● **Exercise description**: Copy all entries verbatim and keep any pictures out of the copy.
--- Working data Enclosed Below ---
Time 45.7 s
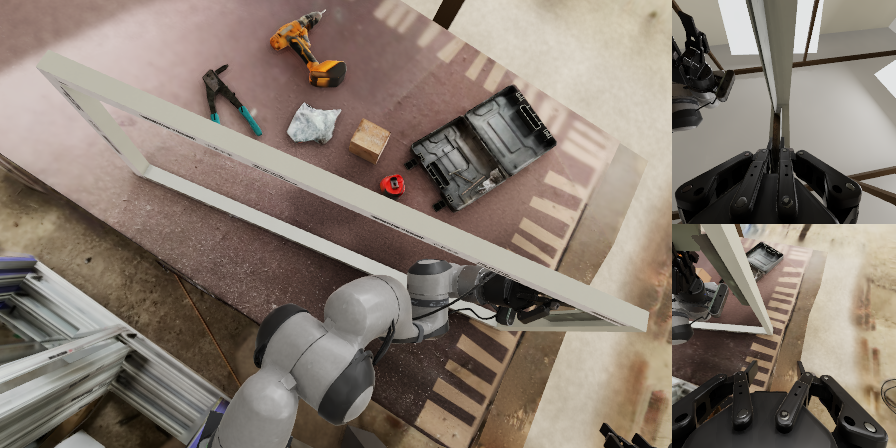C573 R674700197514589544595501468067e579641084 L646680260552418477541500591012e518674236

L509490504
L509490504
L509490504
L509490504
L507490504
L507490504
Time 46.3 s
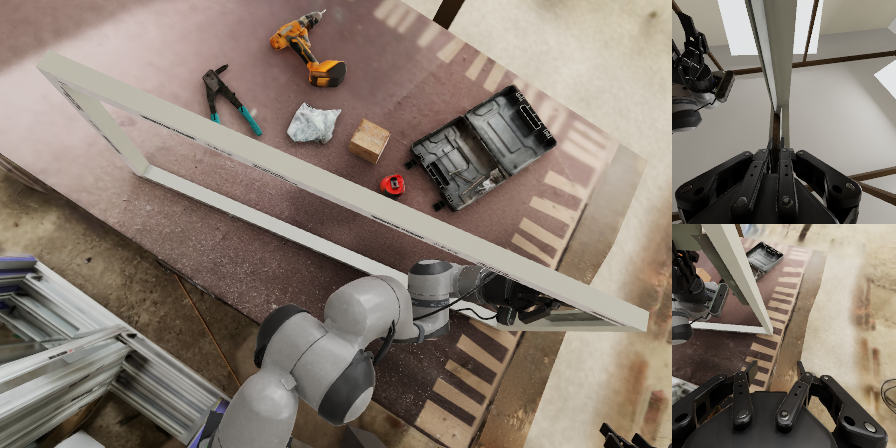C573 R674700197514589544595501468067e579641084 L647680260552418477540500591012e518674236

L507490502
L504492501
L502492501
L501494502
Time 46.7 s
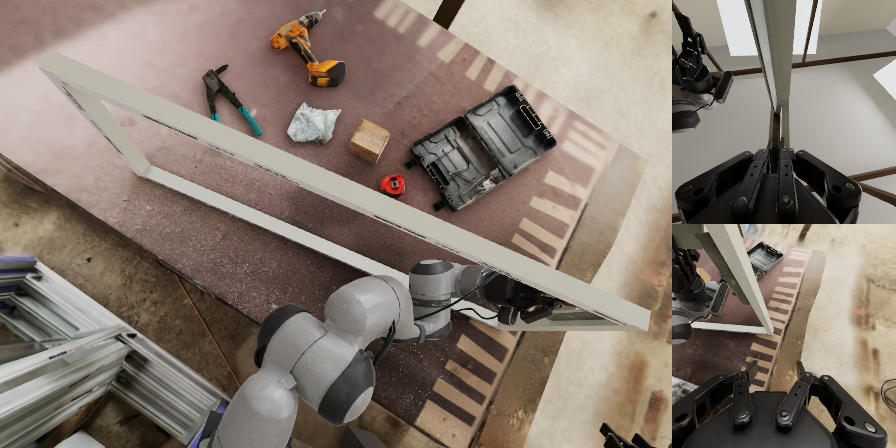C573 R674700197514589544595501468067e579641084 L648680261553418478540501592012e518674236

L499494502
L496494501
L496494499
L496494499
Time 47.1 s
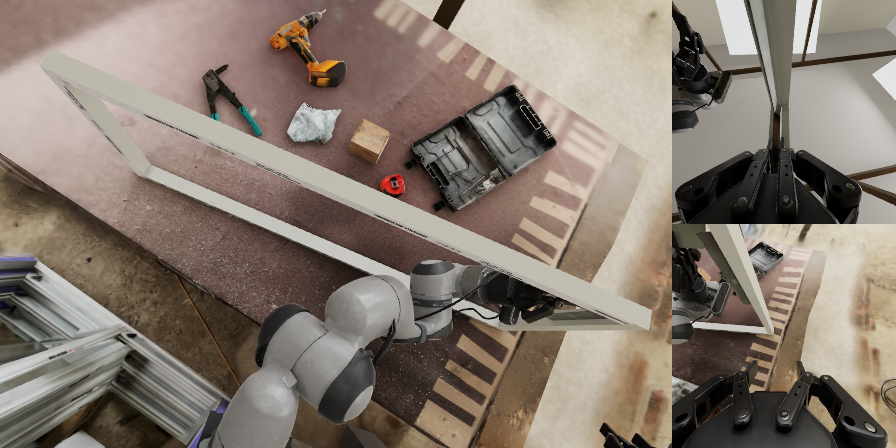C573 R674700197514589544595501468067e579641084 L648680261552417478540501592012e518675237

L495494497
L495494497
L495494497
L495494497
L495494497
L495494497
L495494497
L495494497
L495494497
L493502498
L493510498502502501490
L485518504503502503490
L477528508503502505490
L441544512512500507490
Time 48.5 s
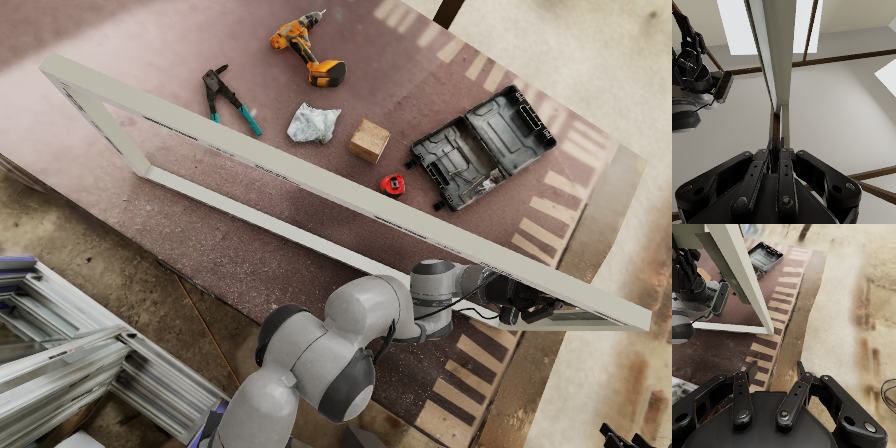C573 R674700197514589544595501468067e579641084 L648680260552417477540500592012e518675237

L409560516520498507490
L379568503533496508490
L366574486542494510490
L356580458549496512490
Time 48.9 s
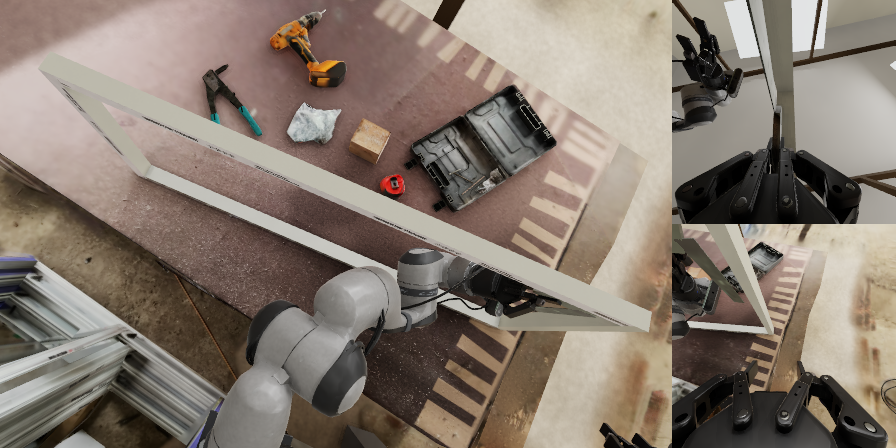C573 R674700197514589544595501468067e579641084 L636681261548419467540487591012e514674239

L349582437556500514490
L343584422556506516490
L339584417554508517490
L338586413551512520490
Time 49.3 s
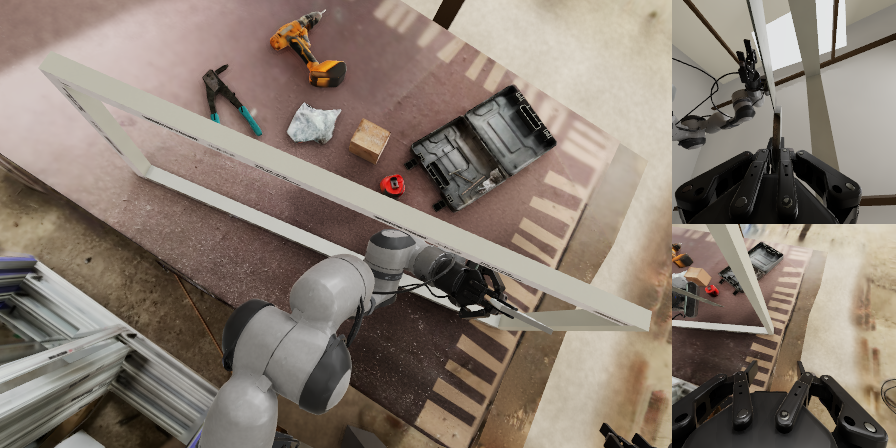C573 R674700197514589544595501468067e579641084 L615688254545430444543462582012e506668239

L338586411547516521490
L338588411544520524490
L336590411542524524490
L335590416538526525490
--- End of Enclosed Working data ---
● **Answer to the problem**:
Time 45.7 s
C573 R674700197514589544595501468067e579641084 L646680260552418477541500591012e518674236

L509490504
L509490504
L509490504
L509490504
L507490504
L507490504
Time 46.3 s
C573 R674700197514589544595501468067e579641084 L647680260552418477540500591012e518674236

L507490502
L504492501
L502492501
L501494502
Time 46.7 s
C573 R674700197514589544595501468067e579641084 L648680261553418478540501592012e518674236

L499494502
L496494501
L496494499
L496494499
Time 47.1 s
C573 R674700197514589544595501468067e579641084 L648680261552417478540501592012e518675237

L495494497
L495494497
L495494497
L495494497
L495494497
L495494497
L495494497
L495494497
L495494497
L493502498
L493510498502502501490
L485518504503502503490
L477528508503502505490
L441544512512500507490
Time 48.5 s
C573 R674700197514589544595501468067e579641084 L648680260552417477540500592012e518675237

L409560516520498507490
L379568503533496508490
L366574486542494510490
L356580458549496512490
Time 48.9 s
C573 R674700197514589544595501468067e579641084 L636681261548419467540487591012e514674239

L349582437556500514490
L343584422556506516490
L339584417554508517490
L338586413551512520490
Time 49.3 s
C573 R674700197514589544595501468067e579641084 L615688254545430444543462582012e506668239

L338586411547516521490
L338588411544520524490
L336590411542524524490
L335590416538526525490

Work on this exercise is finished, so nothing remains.